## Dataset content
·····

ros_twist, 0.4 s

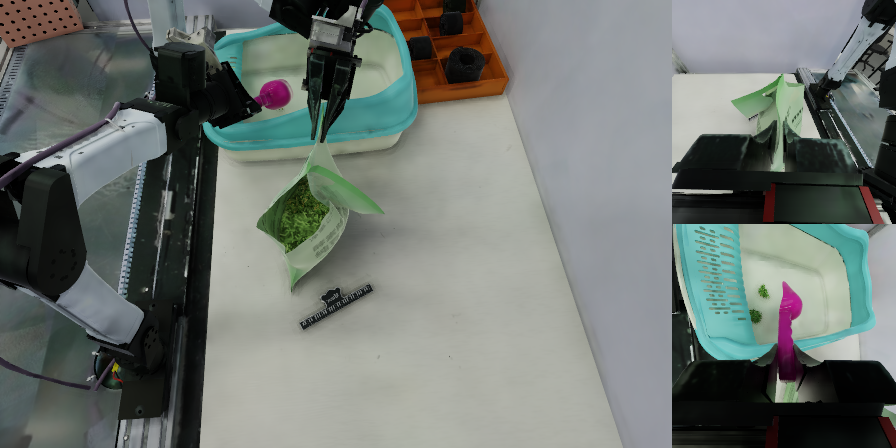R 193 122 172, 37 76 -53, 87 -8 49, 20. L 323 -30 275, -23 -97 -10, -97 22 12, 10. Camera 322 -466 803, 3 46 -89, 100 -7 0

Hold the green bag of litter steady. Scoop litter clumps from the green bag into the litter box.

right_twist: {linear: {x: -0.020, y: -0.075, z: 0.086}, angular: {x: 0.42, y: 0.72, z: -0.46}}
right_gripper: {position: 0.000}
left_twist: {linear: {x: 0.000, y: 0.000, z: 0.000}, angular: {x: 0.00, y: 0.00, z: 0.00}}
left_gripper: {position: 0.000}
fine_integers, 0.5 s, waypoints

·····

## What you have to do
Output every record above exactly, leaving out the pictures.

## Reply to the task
ros_twist, 0.4 s

R 193 122 172, 37 76 -53, 87 -8 49, 20. L 323 -30 275, -23 -97 -10, -97 22 12, 10. Camera 322 -466 803, 3 46 -89, 100 -7 0

Hold the green bag of litter steady. Scoop litter clumps from the green bag into the litter box.

right_twist: {linear: {x: -0.020, y: -0.075, z: 0.086}, angular: {x: 0.42, y: 0.72, z: -0.46}}
right_gripper: {position: 0.000}
left_twist: {linear: {x: 0.000, y: 0.000, z: 0.000}, angular: {x: 0.00, y: 0.00, z: 0.00}}
left_gripper: {position: 0.000}
fine_integers, 0.5 s, waypoints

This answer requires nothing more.